During the second retrieval, it was able to retrieve the right context with the actual height, and can now craft the final answer.

They call their technique ITER-RETGEN. It works as follows:

  1. Start with user question \(q\)
  2. Query initial paragraphs \(D_{q}\)
  3. Get answer generation \(y_1\)
  4. Query new context given query and first geneartion, \(D_{y_1 \|\| q}\)
  5. Get answer generation \(y_2\)
  6. …and so on, until we have all \(T\) iterations.
  7. Return \(y_T\) as the final response

2. Evaluation Format

They used the following prompt to determine if the RAG answer is correct. They eschewed exact match (EM) metrics as it significantly understates the performance of the system, and was not sensitive to actual improvements in it. They called this method of evaluation Acc\(^\dagger\).
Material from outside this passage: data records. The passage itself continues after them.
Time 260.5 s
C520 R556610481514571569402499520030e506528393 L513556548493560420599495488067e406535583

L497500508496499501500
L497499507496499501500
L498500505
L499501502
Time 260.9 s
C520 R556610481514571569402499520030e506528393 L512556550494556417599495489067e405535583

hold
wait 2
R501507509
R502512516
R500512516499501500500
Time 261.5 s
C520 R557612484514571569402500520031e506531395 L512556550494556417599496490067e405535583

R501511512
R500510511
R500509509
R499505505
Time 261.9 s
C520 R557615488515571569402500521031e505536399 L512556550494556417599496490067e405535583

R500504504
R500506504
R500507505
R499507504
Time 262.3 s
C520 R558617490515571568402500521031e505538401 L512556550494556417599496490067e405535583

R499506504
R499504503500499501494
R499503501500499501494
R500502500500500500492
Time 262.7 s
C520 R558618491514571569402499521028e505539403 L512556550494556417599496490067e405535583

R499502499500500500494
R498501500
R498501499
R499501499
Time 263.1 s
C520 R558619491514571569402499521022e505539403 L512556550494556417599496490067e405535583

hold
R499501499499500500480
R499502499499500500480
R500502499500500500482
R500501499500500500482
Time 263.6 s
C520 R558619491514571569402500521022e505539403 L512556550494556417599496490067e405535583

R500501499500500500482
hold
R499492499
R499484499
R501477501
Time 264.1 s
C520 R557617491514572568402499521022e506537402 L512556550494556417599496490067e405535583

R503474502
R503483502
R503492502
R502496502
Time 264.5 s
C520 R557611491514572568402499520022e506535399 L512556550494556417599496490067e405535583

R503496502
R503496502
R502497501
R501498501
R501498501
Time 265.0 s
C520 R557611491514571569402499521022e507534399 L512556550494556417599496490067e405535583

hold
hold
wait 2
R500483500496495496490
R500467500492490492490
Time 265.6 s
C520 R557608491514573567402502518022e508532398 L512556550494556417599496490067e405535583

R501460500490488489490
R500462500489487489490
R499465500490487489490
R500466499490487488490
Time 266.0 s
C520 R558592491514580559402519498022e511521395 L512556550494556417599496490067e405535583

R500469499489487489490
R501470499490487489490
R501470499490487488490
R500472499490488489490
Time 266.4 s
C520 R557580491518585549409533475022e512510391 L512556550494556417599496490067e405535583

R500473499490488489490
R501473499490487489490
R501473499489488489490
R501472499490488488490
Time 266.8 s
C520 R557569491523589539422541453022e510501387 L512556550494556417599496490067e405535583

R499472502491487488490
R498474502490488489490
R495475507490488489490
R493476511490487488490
In the following task, you are given a
Question, a model Prediction for the
Question, and a Ground-truth Answer to the
Question. You should decide whether the
model Prediction implies the Ground-truth
Answer.

Question
{question}

Prediction
{model output}

Ground-truth Answer
{answer}

Does the Prediction imply the Ground-truth
Answer? Output Yes or No:

3. Results

They found that the second iteration brought the most performance boost, and higher iterations generally performed better. The second iteration (ITER-RETGEN 2) was competitive with other SOTA methods like ReAct, Self-Ask, and DSP.

They also validated that their Acc\(^\dagger\) metrics were more accurate than EM by manually inspecting samples, and finding that in the overwhelming majority of the cases where Acc\(^\dagger\) and EM disagrees, Acc\(^\dagger\) was correct.

Most Glaring Deficiency

In practice due to varying difficulty of tasks it may be interesting to explore taking an adaptive number of steps based on whether the model now already has enough knowledge to answer the question.

In addition, there may also be value to keeping previously retrieved context, which could be explored.

Conclusions for Future Work

I suspect this paradigm works because it can be viewed as a form of advanced query re-writing, where the query now looks very similar to the target data due to inclusion of similarly relevant data chunks.